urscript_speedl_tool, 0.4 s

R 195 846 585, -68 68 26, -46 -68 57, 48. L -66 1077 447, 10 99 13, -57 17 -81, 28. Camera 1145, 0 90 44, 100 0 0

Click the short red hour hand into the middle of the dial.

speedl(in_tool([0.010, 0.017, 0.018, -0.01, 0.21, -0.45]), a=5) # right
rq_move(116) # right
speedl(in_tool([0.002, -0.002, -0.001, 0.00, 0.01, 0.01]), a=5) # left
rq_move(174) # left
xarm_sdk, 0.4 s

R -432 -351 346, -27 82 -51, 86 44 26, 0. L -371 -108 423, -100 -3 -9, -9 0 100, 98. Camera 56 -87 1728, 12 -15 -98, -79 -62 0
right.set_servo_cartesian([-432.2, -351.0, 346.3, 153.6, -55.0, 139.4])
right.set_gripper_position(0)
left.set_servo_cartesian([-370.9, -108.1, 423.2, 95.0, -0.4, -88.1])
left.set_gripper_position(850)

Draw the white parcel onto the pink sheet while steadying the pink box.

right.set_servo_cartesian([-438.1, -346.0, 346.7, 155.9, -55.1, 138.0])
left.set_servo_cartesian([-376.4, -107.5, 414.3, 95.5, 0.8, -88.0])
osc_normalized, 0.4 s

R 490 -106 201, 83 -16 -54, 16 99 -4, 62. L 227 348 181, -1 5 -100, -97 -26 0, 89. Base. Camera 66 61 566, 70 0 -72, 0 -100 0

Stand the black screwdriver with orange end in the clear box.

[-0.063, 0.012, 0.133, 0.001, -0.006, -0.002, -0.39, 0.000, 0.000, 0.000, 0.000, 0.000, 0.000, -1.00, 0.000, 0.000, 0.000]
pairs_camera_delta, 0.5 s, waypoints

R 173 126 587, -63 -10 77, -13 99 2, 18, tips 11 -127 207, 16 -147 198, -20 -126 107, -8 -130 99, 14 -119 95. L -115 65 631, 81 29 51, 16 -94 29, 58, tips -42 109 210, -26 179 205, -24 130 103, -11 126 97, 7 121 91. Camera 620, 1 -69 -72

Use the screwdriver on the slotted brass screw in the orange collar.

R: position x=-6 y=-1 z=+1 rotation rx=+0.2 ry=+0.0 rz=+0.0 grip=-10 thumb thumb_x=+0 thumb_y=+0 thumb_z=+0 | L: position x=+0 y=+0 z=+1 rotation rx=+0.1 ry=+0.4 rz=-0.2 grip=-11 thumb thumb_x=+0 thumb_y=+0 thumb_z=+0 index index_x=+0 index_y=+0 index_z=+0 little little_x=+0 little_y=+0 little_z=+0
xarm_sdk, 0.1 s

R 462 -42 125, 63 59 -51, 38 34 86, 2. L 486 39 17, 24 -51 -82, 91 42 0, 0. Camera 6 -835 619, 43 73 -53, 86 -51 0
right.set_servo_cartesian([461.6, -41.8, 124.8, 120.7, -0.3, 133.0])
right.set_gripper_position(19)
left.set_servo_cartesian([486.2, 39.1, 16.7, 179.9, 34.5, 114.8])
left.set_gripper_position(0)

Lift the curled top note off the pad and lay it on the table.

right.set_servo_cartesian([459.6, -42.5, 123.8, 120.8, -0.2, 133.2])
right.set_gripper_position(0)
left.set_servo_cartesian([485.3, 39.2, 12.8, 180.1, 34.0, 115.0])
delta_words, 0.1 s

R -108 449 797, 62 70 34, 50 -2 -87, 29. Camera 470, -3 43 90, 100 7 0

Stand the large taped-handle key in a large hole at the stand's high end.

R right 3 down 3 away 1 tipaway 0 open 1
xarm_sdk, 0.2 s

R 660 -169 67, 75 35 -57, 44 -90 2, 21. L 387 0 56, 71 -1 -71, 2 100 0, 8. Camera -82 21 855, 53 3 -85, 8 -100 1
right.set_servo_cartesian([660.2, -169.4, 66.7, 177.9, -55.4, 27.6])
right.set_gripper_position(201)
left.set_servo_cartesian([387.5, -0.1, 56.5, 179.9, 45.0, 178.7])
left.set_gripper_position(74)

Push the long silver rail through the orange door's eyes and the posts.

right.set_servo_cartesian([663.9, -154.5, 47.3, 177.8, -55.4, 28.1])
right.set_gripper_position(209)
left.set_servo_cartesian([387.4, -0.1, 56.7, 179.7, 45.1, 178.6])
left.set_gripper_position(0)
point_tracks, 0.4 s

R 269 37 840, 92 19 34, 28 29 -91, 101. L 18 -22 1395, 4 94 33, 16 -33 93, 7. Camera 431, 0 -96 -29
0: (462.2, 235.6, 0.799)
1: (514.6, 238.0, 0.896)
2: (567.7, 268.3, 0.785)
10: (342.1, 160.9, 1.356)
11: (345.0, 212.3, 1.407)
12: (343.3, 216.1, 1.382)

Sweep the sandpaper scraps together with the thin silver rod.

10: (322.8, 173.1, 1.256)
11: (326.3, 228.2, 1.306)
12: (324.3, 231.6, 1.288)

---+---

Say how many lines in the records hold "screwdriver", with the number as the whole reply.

2